From 41b7c05b8d310385f2ab98fd9764c110f380cf87 Mon Sep 17 00:00:00 2001
From: aryanorpe <aryorpe@gmail.com>
Date: Sun, 18 May 2025 14:07:37 +0400
Subject: [PATCH 9/9] Filled up dataset with 100 samples in
 test_process_samples_outputs_input_ids_and_labels function.

Signed-off-by: aryanorpe <aryorpe@gmail.com>
---
 tests/unit/test_data_process.py | 44 +++++++++++++++++++--------------
 1 file changed, 26 insertions(+), 18 deletions(-)

diff --git a/tests/unit/test_data_process.py b/tests/unit/test_data_process.py
index 15b2fe29..fcb1cac9 100644
--- a/tests/unit/test_data_process.py
+++ b/tests/unit/test_data_process.py
@@ -24,29 +24,37 @@ def tokenizer():
 
 
 def test_process_samples_outputs_input_ids_and_labels(tokenizer):
+    # Create a dummy dataset of 100 samples
+    messages = [
+        [
+            {"role": "user", "content": f"Hello {i}"},
+            {"role": "assistant", "content": f"Hi there {i}!"},
+            {"role": "pretraining", "content": f"Pretraining text {i}"},
+        ]
+        for i in range(100)
+    ]
+
+    unmask_flags = [True for _ in range(100)]
+
     dummy_data = Dataset.from_dict(
         {
-            "messages": [
-                [
-                    {"role": "user", "content": "Hello"},
-                    {"role": "assistant", "content": "Hi there!"},
-                    {"role": "pretraining", "content": "Some pretraining text"},
-                ]
-            ],
-            "unmask": [True],
+            "messages": messages,
+            "unmask": unmask_flags,
         }
     )
 
-    # Run the function
-    processed = process_samples(dummy_data, tokenizer, num_cpu_procs=1, batch_size=1)
+    # Use realistic batch size
+    processed = process_samples(dummy_data, tokenizer, num_cpu_procs=1, batch_size=8)
 
-    # Check the structure of the output
+    # Check the structure
     assert "input_ids" in processed.column_names
     assert "labels" in processed.column_names
-
-    # Sanity check one sample
-    sample = processed[0]
-    assert isinstance(sample["input_ids"], list)

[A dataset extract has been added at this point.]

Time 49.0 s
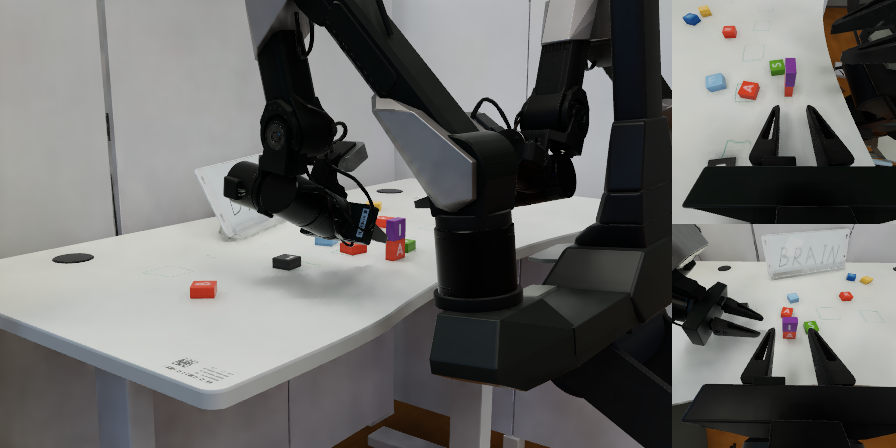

-    assert isinstance(sample["labels"], list)
-    assert len(sample["input_ids"]) == len(sample["labels"])
-    assert all(isinstance(x, int) for x in sample["input_ids"])
+    assert len(processed) == 100
+
+    # Check that input_ids and labels exist and match length for a few random samples
+    for i in [0, 25, 50, 99]:
+        sample = processed[i]
+        assert isinstance(sample["input_ids"], list)
+        assert isinstance(sample["labels"], list)
+        assert len(sample["input_ids"]) == len(sample["labels"])
+        assert all(isinstance(x, int) for x in sample["input_ids"])